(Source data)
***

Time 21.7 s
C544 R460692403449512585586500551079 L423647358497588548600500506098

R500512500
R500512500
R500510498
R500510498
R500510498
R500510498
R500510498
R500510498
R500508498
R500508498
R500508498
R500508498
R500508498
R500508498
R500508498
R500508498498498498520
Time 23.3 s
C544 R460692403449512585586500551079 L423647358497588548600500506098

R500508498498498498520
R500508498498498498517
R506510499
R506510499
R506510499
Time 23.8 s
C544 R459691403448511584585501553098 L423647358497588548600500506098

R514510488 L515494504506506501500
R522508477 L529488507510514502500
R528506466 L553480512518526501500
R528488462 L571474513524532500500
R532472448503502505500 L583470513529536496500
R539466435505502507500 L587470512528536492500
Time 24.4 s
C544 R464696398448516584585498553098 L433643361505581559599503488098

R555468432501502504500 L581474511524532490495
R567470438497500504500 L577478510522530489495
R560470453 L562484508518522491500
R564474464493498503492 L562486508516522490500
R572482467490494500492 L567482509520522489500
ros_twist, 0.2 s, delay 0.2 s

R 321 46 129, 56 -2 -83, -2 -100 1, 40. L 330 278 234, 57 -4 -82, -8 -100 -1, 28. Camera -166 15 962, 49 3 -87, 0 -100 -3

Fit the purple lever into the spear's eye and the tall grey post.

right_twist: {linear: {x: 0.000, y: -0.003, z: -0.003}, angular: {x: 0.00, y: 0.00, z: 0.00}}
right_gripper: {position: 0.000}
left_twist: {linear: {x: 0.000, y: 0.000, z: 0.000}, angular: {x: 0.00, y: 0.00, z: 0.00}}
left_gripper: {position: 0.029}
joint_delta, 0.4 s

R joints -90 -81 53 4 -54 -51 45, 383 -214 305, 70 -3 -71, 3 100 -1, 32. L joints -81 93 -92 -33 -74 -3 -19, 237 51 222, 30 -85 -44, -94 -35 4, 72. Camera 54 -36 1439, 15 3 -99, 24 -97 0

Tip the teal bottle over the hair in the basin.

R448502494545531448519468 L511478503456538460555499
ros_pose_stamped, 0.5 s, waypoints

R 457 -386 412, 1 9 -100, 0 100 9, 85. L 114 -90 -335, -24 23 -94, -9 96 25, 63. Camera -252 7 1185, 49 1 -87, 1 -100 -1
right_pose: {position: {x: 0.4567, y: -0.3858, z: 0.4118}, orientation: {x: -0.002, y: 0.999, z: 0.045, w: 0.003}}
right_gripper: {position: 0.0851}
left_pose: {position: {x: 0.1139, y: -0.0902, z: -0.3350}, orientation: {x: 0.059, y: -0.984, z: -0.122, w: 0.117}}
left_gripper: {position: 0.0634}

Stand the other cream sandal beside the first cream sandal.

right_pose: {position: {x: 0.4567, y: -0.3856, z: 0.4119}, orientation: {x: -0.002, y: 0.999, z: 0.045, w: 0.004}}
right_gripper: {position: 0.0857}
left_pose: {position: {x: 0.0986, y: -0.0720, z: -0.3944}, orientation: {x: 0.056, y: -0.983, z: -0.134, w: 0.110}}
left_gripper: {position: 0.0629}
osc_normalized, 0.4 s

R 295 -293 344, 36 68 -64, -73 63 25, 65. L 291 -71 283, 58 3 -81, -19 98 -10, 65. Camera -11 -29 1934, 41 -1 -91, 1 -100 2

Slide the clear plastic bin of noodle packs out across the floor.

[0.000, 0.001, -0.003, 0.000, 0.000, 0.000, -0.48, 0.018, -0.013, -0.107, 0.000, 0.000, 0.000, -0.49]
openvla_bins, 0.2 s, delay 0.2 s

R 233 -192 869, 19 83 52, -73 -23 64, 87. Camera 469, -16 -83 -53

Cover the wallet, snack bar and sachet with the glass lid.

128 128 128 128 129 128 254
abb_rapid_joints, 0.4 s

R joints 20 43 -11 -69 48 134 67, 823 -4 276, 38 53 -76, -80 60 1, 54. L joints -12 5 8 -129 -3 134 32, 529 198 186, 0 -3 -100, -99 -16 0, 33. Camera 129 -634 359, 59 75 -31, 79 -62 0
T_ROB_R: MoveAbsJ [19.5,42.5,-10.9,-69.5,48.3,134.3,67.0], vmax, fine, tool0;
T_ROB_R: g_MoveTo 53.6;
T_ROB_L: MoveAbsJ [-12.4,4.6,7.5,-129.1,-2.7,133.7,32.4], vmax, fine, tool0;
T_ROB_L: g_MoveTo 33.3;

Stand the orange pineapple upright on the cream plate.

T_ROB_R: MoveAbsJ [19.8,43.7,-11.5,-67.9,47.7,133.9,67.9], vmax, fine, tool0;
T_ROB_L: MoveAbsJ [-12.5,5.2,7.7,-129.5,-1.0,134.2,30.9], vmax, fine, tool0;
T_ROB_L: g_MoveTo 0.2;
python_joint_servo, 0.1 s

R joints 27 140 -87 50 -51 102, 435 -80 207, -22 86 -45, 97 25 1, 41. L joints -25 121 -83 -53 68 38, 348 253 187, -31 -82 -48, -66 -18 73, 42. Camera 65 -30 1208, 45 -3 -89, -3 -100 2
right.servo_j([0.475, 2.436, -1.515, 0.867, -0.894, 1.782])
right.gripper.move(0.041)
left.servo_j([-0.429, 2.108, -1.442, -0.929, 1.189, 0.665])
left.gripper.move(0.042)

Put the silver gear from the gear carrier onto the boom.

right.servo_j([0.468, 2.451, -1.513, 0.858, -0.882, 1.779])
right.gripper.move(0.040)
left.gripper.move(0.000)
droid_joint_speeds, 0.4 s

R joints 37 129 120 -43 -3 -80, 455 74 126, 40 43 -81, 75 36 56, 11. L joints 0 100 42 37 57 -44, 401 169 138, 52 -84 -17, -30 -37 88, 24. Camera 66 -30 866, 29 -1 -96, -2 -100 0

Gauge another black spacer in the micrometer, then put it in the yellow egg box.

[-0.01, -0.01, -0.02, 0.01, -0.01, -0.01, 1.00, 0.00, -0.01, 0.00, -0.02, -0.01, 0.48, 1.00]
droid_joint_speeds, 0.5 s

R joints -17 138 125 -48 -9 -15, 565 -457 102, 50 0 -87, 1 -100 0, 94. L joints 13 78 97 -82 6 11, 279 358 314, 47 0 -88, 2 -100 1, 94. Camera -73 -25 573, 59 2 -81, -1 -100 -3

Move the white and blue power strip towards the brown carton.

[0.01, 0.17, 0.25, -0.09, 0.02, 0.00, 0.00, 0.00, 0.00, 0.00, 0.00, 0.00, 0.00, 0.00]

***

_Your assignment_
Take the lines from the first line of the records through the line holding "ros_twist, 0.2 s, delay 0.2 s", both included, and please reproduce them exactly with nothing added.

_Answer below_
Time 21.7 s
C544 R460692403449512585586500551079 L423647358497588548600500506098

R500512500
R500512500
R500510498
R500510498
R500510498
R500510498
R500510498
R500510498
R500508498
R500508498
R500508498
R500508498
R500508498
R500508498
R500508498
R500508498498498498520
Time 23.3 s
C544 R460692403449512585586500551079 L423647358497588548600500506098

R500508498498498498520
R500508498498498498517
R506510499
R506510499
R506510499
Time 23.8 s
C544 R459691403448511584585501553098 L423647358497588548600500506098

R514510488 L515494504506506501500
R522508477 L529488507510514502500
R528506466 L553480512518526501500
R528488462 L571474513524532500500
R532472448503502505500 L583470513529536496500
R539466435505502507500 L587470512528536492500
Time 24.4 s
C544 R464696398448516584585498553098 L433643361505581559599503488098

R555468432501502504500 L581474511524532490495
R567470438497500504500 L577478510522530489495
R560470453 L562484508518522491500
R564474464493498503492 L562486508516522490500
R572482467490494500492 L567482509520522489500
ros_twist, 0.2 s, delay 0.2 s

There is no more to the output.